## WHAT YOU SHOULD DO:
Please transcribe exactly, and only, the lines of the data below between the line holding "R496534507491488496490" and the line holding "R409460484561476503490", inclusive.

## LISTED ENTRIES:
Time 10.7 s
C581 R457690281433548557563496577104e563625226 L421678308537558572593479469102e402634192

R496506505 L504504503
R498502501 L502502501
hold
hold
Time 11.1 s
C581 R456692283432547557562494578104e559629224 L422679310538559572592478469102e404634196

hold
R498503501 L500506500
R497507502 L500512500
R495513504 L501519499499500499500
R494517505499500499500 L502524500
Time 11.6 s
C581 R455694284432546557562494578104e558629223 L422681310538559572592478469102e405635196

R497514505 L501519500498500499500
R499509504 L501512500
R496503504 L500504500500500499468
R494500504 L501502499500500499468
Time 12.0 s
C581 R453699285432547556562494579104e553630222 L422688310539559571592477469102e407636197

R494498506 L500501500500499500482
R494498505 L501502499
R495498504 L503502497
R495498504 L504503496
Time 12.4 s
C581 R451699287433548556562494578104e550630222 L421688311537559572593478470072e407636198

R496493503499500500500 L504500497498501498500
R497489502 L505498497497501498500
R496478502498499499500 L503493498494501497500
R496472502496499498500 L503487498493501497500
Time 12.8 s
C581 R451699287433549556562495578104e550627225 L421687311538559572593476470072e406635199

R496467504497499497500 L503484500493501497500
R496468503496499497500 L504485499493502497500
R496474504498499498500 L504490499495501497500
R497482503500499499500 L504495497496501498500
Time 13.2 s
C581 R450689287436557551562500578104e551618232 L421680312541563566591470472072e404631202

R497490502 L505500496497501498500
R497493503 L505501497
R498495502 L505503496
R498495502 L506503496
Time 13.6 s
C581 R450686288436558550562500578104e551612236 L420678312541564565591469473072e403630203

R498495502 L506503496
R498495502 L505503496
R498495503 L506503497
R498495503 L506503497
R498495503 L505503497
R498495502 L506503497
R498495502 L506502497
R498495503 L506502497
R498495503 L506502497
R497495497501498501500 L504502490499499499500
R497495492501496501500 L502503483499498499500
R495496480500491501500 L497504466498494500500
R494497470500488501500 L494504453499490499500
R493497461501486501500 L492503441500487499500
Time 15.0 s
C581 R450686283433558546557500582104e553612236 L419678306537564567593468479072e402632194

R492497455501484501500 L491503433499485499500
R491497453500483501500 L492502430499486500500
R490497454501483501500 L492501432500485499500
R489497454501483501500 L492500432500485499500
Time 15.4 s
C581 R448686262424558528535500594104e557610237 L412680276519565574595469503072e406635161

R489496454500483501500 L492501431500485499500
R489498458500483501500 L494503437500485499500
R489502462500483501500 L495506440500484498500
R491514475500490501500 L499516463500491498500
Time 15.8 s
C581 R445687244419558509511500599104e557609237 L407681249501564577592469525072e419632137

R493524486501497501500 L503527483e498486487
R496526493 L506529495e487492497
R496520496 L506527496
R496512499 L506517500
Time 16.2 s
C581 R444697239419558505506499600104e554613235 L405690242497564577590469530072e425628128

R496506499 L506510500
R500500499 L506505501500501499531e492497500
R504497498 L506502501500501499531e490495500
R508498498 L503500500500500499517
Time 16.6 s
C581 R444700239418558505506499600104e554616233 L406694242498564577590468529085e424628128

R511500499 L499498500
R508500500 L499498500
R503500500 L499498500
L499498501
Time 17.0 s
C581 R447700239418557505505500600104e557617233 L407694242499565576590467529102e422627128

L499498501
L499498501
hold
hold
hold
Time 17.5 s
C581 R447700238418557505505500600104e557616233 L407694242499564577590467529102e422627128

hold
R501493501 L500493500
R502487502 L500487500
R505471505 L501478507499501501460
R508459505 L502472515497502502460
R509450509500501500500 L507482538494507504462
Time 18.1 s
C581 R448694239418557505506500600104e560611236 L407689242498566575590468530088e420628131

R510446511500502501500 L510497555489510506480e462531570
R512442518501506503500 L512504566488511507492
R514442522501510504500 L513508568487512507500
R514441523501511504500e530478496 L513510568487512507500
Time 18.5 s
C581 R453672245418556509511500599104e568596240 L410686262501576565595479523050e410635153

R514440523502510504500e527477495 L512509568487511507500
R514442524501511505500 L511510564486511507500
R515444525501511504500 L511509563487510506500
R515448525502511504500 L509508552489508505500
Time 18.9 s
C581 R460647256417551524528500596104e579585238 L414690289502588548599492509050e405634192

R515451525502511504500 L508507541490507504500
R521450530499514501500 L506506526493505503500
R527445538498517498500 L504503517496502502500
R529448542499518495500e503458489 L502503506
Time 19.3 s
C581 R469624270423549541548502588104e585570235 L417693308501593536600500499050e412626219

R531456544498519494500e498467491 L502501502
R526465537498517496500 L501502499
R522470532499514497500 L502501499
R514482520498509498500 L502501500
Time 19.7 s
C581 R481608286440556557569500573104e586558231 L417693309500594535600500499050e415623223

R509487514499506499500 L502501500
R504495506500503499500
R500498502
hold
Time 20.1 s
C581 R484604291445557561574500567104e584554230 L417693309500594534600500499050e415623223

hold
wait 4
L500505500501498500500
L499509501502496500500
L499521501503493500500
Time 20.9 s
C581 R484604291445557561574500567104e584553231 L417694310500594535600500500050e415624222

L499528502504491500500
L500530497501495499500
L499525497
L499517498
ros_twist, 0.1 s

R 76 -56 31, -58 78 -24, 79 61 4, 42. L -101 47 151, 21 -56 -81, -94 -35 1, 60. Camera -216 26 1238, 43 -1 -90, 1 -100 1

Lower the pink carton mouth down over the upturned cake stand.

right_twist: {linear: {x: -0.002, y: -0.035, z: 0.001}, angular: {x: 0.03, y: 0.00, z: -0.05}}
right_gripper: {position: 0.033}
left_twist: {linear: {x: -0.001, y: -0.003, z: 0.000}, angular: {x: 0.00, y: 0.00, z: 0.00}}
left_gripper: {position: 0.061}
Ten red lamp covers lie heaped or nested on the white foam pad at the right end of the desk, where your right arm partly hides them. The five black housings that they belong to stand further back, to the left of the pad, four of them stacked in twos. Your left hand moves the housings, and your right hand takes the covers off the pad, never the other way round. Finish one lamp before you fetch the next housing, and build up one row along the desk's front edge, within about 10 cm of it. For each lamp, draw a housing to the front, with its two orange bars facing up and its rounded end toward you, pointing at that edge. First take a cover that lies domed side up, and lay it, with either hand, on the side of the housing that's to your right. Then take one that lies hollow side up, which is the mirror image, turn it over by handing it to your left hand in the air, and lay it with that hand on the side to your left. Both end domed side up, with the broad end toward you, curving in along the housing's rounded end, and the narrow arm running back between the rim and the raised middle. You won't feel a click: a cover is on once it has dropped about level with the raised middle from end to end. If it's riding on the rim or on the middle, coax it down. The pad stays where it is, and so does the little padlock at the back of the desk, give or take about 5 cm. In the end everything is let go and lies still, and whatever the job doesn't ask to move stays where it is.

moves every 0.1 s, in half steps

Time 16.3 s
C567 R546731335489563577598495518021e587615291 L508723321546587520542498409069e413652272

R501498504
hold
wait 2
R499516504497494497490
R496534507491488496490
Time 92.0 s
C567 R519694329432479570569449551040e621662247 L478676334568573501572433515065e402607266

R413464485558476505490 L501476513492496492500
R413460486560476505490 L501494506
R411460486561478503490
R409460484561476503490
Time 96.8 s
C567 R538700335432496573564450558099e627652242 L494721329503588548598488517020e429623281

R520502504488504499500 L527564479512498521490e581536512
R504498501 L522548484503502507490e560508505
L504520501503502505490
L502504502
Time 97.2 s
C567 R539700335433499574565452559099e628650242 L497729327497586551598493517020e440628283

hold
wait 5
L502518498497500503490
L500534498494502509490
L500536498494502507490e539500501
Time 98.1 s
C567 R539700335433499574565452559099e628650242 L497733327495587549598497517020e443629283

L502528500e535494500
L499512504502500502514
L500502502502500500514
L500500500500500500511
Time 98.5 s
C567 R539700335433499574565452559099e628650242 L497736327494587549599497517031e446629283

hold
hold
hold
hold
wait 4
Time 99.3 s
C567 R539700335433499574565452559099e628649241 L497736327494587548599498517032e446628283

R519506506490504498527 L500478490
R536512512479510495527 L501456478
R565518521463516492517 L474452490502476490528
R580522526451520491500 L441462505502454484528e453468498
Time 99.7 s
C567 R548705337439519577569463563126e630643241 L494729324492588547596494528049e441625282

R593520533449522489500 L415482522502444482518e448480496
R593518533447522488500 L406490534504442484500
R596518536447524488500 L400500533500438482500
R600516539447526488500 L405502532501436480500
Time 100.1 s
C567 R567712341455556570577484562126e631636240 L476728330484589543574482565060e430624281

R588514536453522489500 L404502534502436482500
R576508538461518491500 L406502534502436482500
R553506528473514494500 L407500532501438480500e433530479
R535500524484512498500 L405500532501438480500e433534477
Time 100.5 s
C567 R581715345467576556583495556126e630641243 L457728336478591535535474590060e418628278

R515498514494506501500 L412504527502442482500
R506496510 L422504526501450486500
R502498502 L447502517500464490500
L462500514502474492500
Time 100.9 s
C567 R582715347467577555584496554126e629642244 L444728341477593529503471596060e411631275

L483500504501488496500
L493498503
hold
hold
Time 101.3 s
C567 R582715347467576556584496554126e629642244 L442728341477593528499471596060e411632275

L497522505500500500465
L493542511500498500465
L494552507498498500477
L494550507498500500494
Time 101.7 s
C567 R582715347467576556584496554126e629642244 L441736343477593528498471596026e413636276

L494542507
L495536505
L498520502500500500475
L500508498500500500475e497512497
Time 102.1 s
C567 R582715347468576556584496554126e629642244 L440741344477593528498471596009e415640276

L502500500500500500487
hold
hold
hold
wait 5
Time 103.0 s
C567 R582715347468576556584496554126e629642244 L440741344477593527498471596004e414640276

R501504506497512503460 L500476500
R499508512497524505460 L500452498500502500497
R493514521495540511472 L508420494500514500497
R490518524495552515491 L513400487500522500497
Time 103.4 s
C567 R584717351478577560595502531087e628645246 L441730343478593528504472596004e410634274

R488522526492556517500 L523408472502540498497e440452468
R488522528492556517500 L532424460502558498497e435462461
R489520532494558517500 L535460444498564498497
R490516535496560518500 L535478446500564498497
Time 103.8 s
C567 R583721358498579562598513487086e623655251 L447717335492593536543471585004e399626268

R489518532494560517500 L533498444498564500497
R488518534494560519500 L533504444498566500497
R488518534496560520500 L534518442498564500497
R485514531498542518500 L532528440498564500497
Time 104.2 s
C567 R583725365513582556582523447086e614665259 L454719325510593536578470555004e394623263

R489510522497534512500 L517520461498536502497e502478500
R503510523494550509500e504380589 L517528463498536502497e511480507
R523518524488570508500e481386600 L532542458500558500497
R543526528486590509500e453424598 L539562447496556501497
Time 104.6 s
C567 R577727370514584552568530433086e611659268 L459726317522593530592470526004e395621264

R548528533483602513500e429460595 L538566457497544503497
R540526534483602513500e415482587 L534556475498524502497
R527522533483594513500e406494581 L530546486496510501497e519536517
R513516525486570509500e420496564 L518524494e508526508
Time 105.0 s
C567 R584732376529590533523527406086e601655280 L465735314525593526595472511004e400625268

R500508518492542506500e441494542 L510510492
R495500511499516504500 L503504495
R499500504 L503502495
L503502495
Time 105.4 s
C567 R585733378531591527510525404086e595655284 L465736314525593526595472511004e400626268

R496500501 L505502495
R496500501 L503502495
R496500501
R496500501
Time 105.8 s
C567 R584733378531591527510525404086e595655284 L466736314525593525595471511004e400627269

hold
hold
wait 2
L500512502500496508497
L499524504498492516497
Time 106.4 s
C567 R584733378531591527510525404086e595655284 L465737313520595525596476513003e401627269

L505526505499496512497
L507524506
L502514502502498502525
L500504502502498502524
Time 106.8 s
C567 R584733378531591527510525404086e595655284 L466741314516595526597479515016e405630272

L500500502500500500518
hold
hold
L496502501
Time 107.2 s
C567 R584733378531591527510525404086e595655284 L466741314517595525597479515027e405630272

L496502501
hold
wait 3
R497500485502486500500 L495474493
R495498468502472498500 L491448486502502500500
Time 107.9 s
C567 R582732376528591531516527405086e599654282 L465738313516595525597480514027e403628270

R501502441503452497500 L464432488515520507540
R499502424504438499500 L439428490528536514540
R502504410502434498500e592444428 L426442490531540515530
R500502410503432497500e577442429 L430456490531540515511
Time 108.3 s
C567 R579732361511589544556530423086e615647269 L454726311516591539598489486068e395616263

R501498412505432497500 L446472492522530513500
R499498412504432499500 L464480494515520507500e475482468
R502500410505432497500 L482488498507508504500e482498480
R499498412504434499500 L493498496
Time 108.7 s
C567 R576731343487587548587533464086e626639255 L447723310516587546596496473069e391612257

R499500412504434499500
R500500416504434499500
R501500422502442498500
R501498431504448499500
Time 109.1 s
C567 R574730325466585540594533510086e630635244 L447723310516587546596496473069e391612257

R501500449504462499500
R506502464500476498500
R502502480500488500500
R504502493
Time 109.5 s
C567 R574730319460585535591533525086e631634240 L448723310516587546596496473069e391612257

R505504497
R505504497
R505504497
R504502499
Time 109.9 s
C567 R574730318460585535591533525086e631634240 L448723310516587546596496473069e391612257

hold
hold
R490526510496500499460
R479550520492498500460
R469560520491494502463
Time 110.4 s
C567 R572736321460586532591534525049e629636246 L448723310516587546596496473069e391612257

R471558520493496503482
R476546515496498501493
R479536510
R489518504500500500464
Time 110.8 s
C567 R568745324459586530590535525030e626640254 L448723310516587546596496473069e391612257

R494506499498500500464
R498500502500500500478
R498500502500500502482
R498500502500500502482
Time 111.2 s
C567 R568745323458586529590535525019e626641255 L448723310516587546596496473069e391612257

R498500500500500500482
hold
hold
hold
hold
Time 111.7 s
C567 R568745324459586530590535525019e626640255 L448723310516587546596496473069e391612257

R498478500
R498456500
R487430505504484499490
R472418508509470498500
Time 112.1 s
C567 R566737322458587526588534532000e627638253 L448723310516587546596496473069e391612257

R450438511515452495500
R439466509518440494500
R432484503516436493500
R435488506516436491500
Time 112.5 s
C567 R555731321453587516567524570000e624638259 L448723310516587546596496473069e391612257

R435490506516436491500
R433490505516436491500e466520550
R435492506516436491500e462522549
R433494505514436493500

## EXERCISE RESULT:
R496534507491488496490
Time 92.0 s
C567 R519694329432479570569449551040e621662247 L478676334568573501572433515065e402607266

R413464485558476505490 L501476513492496492500
R413460486560476505490 L501494506
R411460486561478503490
R409460484561476503490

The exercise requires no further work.